La directrice régionale de l’OMS pour l’Afrique, Matshidiso Rebecca Moeti, a remis, le lundi 15 janvier, au gouvernement onze tonnes de médicaments, composés essentiellement d’antibiotiques et de sérums déshydratants, pour lutter contre le choléra qui sévit en RDC.

Dans sa déclaration, Mme Moeti a affirmé qu’elle est venue pour montrer, encourager et donner des instructions à l’équipe de l’OMS en RDC afin d’intensifier son appui au gouvernement.

 » Nous savons aussi que le ministère de la Santé publique au niveau central est en train de voir comment lui aussi peut renforcer son appui surtout dans la province de Kinshasa « , a souligné la directrice régionale de l’OMS pour l’Afrique.

Qui a également mentionné que, pour une grande ville comme Kinshasa, avec 12 millions d’habitants, avec les pluies et les inondations, le risque de propagation de cette épidémie est très grand.

Selon le directeur de cabinet du ministre de la Santé publique, Dr Sylvain Yuma Ramazani, qui a réceptionné ce don au nom du gouvernement, ce geste vient renforcer les efforts de l’exécutif central qui, par ailleurs, envisage de construire un troisième site de traitement de choléra à Kinshasa, en plus de Pakadjuma dans la commune de Limete, et du Camp Luka dans celle de Kintambo. À ce jour, a-t-il précisé, Kinshasa a enregistré 531 cas de choléra et 32 décès dans 21 zones de santé sur les 35 que compte la capitale.

DIX PERSONNES TUÉES AU KONGO CENTRAL

L’épidémie du choléra qui sévit dans toute la province du Kongo Central a déjà tué dix personnes depuis le début de l’année 2018, a déclaré devant la presse locale le ministre provincial de la Santé de cette province, Floraint Massaki. Parmi les agglomérations déjà touchées par cette épidémie, figurent les villes de Matadi, et Boma ainsi que les cités de Boko Kizulu et Kimpese.

D’après lui, la maladie se propage avec une vitesse vertigineuse parce qu’elle se transmet par la voie oro-fécale, c’est-à-dire par ingestion d’eau ou d’aliments contaminés par des déchets humains infectés. Il appelle la population au respect des mesures d’hygiène notamment en lavant convenablement les aliments ou les fruits avant de les consommer, en se lavant les mains après les toilettes et en consommant toujours de l’eau potable.

Plusieurs centres de traitement de choléra ont, par ailleurs, été installés depuis le week-end dans les villes de Matadi et Boma pour la prise en charge gratuite des éventuels malades. À Boma, un cas de décès d’un enfant de 12 ans, sur les 16 cas suspects de choléra, a été enregistré au centre d’isolement et de traitement de cette maladie à la clinique Croix-Rouge de Boma, a annoncé lundi à l’ACP, le Dr Angel Mabiala qui preste dans cet hôpital d’État.

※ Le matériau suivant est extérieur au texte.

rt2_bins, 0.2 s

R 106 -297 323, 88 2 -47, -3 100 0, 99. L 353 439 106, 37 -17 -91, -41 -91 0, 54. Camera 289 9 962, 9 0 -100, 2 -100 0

ÉLABORATION DU PLAN OPÉRATIONNEL DE LUTTE CONTRE LE CHOLÉRA EN ITURI

Le ministre provincial de l’Ituri en charge de Plan, Espérance Chika, a procédé, de son côté, au lancement officiel des travaux de l’élaboration du plan opérationnel multisectoriel de lutte contre le choléra dans les trente-six zones de santé de l’Ituri durant la période allant de 2018 à 2019.

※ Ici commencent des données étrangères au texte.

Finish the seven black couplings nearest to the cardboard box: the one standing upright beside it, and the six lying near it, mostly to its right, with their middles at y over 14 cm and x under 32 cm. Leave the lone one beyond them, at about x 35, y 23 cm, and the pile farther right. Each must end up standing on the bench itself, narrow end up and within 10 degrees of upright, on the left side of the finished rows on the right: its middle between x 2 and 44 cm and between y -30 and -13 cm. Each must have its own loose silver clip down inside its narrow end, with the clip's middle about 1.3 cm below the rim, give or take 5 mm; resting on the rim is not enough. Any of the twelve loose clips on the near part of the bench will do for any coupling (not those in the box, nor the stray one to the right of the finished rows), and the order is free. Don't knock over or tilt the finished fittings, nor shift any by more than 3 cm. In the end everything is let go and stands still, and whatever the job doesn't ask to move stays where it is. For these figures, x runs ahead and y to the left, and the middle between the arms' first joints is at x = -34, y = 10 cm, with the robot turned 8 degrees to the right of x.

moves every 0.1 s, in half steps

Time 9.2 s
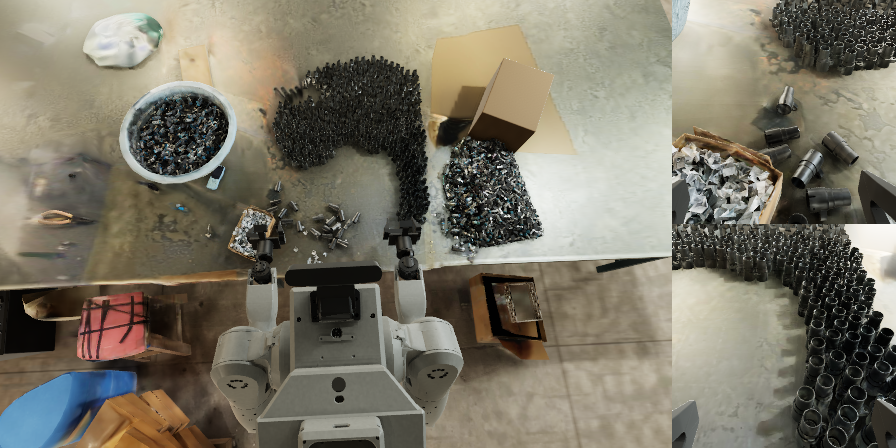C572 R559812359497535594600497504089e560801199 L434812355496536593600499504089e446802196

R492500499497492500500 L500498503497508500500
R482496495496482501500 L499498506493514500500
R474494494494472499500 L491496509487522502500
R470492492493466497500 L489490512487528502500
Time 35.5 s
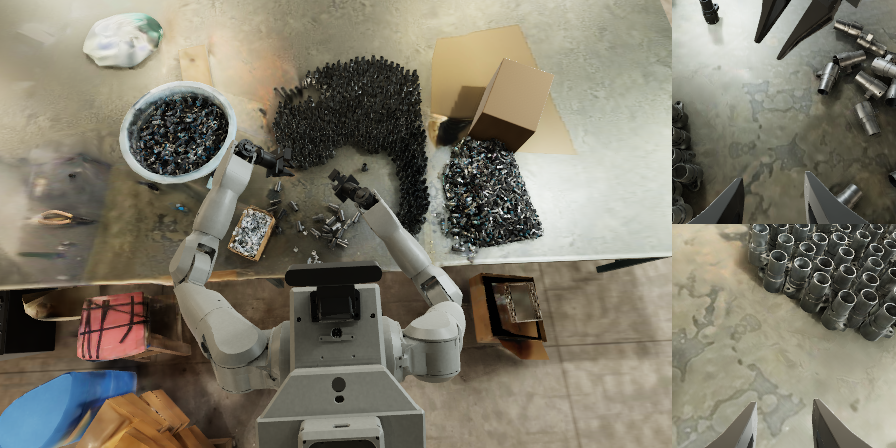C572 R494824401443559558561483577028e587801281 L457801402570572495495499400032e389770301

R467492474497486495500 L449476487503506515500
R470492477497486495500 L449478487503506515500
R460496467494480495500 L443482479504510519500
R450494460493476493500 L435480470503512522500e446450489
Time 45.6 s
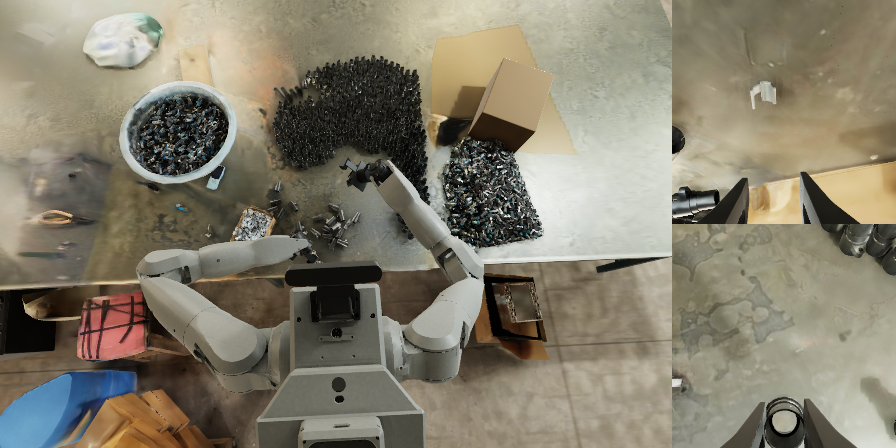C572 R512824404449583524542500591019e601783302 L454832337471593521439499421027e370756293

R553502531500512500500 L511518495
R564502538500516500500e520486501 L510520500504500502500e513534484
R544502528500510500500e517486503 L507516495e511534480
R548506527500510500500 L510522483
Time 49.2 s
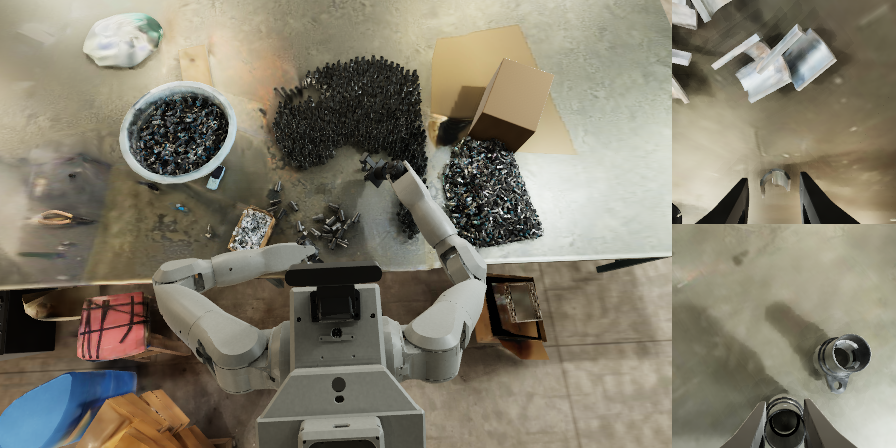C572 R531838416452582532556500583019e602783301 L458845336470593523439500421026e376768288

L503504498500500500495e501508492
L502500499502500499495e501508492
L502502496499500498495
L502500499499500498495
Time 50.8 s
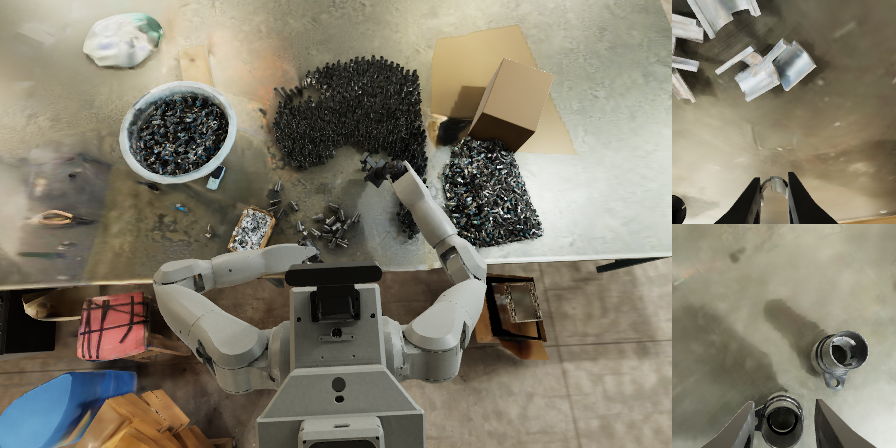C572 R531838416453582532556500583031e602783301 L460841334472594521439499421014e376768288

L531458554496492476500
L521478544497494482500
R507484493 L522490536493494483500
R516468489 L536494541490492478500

Elle a précisé que ces travaux porteront sur une analyse approfondie sur les causes de la recrudescence du choléra, mais également sur la problématique
de la prise en charge médicale des patients au niveau de différentes zones de santé. Les zones de santé endémiques spécialement ciblées sont Tchomia, Nyarambe, Gety, Angumu.